Gordetsky Jennifer, Collingwood Robin, Lai Win Shun, Del Carmen Rodriquez Pena Maria, Rais-Bahrami Soroush
1 University of Alabama at Birmingham, AL, USA.
Int J Surg Pathol. 2018 Feb;26(1):12-17. doi: 10.1177/1066896917730903. Epub 2017 Sep 14.
To review bladder specimens referred to our facility for secondary review to determine the frequency and degree of changes in pathological diagnoses, which could affect patient care.
A retrospective review of 246 bladder specimens sent to our pathology department for second opinion pathological review was performed. All consultation specimens were reviewed by a single genitourinary (GU)-subspecialized surgical pathologist. Any changes in the pathological grade, stage, or histological tumor type were noted as well as patient demographic data. Statistical analysis was performed to determine the frequency and type of discrepancies in diagnoses and determine any associations with patient demographic parameters.

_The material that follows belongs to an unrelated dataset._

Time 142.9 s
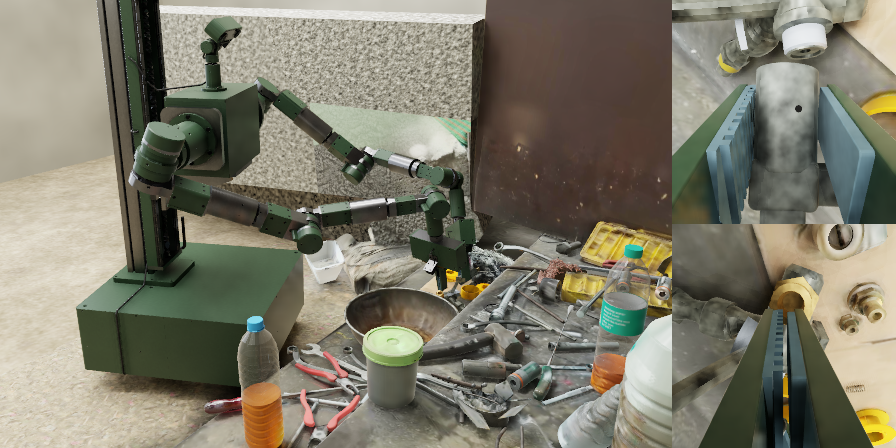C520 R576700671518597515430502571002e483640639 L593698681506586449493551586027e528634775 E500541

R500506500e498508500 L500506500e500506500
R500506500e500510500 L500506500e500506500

Secondary pathology consultation of 246 bladder specimens from 233 patients were reviewed and compared with the primary diagnosis. The diagnosis was altered in 91/246 cases (37.0%). The number of cases reviewed per patient and specimen type was not associated with a change in diagnosis ( P = .19; P = .1). Of the cases with a change in diagnosis, 8 (8.8%) changed malignancy status, 46 (50.5%) changed stage, 16 (17.6%) changed tumor type (ie, change from urothelial carcinoma to prostate adenocarcinoma), 16 (17.6%) changed histological variant subtype, and 14 (15.4%) changed grade. There was no association noted between age, gender, or race and changes in diagnosis ( P = .53; P = .41; P = .70).
Secondary pathology review with a GU-subspecialized surgical pathologist can change the stage, grade, or histological subtype on bladder biopsy and tumor resection specimens in more than one-third of cases. Age and gender were not associated with the frequency of change in diagnosis on consultation review.
回顾送至我们机构进行二次评估的膀胱标本,以确定病理诊断变化的频率和程度,这些变化可能会影响患者的治疗。
对送至我们病理科进行二次病理评估的246份膀胱标本进行回顾性研究。所有会诊标本均由一位泌尿生殖系统(GU)专科手术病理学家进行评估。记录病理分级、分期或组织学肿瘤类型的任何变化以及患者人口统计学数据。进行统计分析以确定诊断差异的频率和类型,并确定与患者人口统计学参数的任何关联。
对来自233名患者的246份膀胱标本进行了二次病理会诊,并与初次诊断进行了比较。91/246例(37.0%)的诊断发生了改变。每位患者评估的病例数和标本类型与诊断改变无关(P = 0.19;P = 0.1)。在诊断发生改变的病例中,8例(8.8%)改变了恶性状态,46例(50.5%)改变了分期,16例(17.6%)改变了肿瘤类型(即从尿路上皮癌变为前列腺腺癌),16例(17.6%)改变了组织学变异亚型,14例(15.4%)改变了分级。年龄、性别或种族与诊断改变之间未发现关联(P = 0.53;P = 0.41;P = 0.70)。
由GU专科手术病理学家进行的二次病理评估可在超过三分之一的病例中改变膀胱活检和肿瘤切除标本的分期、分级或组织学亚型。年龄和性别与会诊评估中诊断改变的频率无关。